The Globe and Mail has an article on Mennonite author Miriam Toews and her acting gig in Carlos Reygadas’s Luz silenciosa, AKA Silent Light, which premieres May 22 at the Cannes Film Festival:
It all began when Reygadas was in Germany about a year ago, looking for actors (that is, non-actors) for his film, a love triangle set among the Mennonites of northern Mexico. A leading advocate of Plautdietsch, the archaic German dialect that originated in the country’s lowlands, gave Reygadas a copy of A Complicated Kindness, figuring he’d enjoy its story of a Mennonite teenager growing up in small-town Manitoba. He did enjoy it, but he was even more thrilled when he turned to the author photo at the back. . . .

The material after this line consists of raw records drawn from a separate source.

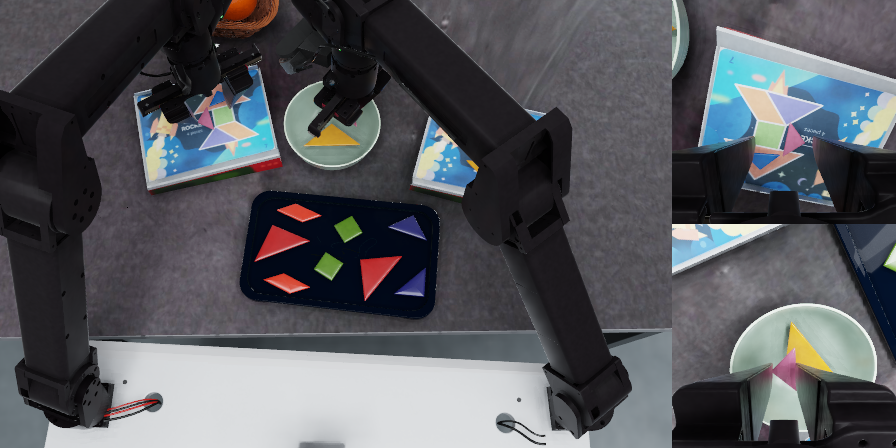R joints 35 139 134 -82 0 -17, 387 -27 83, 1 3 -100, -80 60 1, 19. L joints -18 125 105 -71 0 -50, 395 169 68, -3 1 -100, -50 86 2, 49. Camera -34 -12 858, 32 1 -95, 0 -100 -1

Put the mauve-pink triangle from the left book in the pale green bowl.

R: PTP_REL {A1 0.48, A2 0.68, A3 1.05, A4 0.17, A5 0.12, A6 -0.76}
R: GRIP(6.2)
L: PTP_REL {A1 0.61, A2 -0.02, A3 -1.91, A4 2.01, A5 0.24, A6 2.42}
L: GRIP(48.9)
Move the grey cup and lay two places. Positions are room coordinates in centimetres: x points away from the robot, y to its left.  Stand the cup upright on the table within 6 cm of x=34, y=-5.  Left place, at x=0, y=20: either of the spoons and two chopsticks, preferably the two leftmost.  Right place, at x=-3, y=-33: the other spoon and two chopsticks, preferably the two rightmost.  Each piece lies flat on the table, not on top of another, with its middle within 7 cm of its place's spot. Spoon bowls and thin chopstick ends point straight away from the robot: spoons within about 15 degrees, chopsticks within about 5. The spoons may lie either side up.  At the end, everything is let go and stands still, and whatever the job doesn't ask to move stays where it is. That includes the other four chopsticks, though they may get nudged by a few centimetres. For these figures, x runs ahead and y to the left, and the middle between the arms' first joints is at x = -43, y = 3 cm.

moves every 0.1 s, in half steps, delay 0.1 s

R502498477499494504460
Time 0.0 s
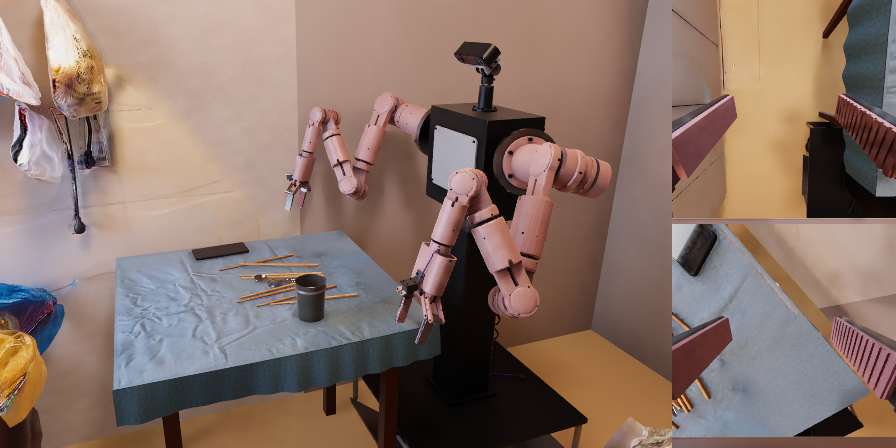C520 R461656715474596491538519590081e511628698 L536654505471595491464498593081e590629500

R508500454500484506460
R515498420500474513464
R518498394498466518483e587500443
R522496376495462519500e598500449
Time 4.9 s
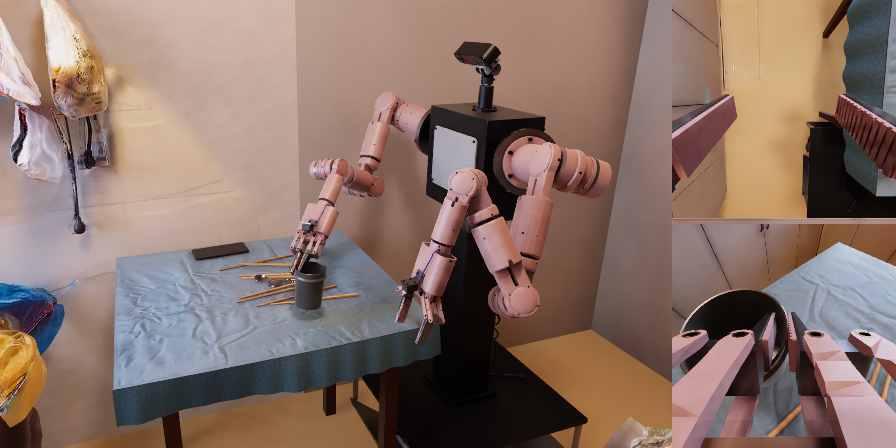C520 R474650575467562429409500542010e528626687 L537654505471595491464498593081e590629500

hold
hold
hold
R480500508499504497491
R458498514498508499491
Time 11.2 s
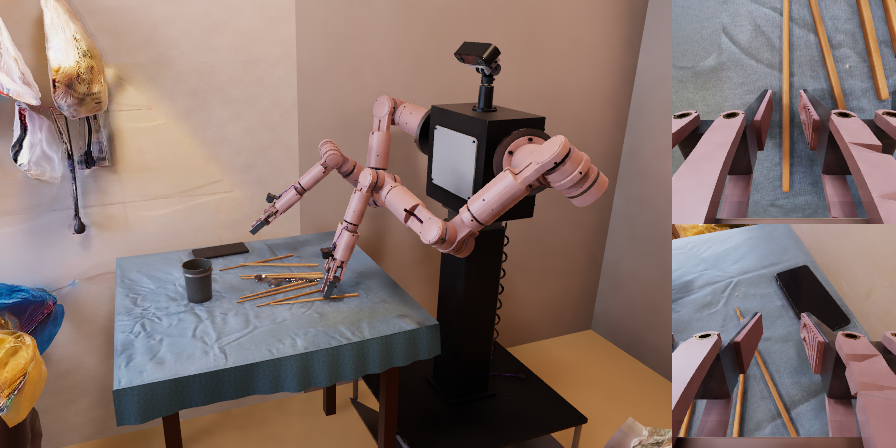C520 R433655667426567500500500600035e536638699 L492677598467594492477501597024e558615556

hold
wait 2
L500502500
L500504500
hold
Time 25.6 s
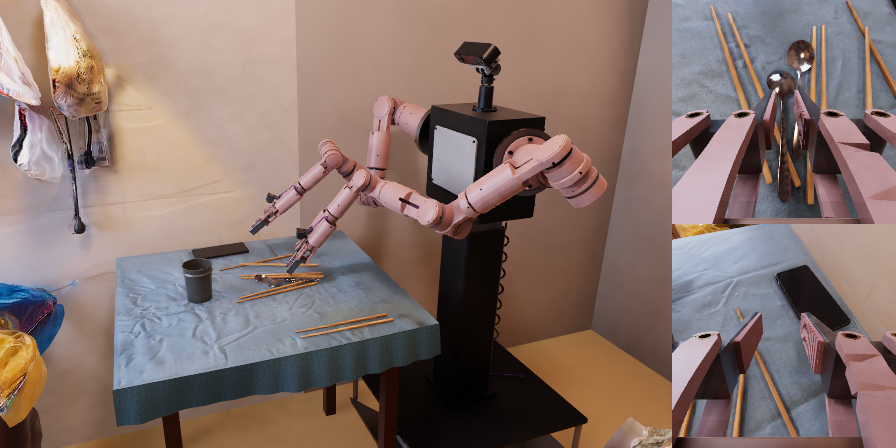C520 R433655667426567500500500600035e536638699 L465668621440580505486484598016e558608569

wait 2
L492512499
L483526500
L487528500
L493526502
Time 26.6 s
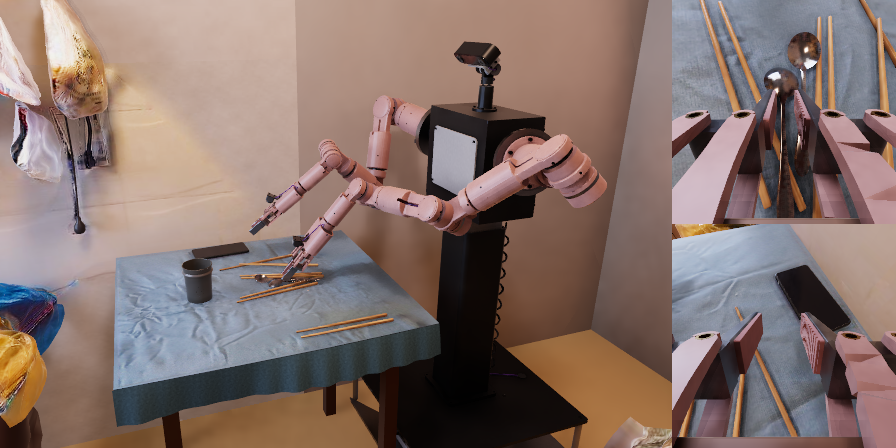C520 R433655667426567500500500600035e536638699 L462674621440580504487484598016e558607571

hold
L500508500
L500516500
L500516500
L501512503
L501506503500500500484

Toews plays Esther, a mother of seven and the wife of a Mennonite farmer (Cornelius Wall) who, “against the law of God and man,” according to an official plot summary, falls in love with another woman (Maria Pankratz). She still doesn’t know exactly why Reygadas chose her for the role. “I guess he just thought somehow I looked the part of Esther – this spurned, rejected woman – which is kind of funny because I’m a pretty happy-go-lucky person. Well not so much, but relatively. I didn’t think that I had that sort of sad countenance. Maybe I do, more than I know.”
Even though she was nervous in front of the cameras, Toews says there was something relaxing about being a cog in someone else’s machine. “Normally I write books and that’s my life, and here I didn’t have to think too much about creating my own characters, my own story. It was kind of nice to be part of Carlos’s vision and just follow directions. So that was a relief, and the collaborative aspect of it was also fun compared to the solitary existence of writing.”
And she discovered some similarities to her own work. “I inhabit the characters in my writing, for sure, I become the characters. So in that way I guess it felt like a natural thing to be wanting to do. I’m not sure I succeeded at any level,” she says with a self-effacing laugh, “but it certainly felt like, ‘Here we go, this is something I’m familiar with attempting to do.’ Whether it’s successful or not, who knows? But it was a familiar process.”
A non-thespian artist being approached for an acting gig because of the photo on her cover? Reminds me of how Sam Phillips’s album Martinis & Bikinis was noticed by the folks behind Die Hard with a Vengeance (1995), who cast her as a mute terrorist.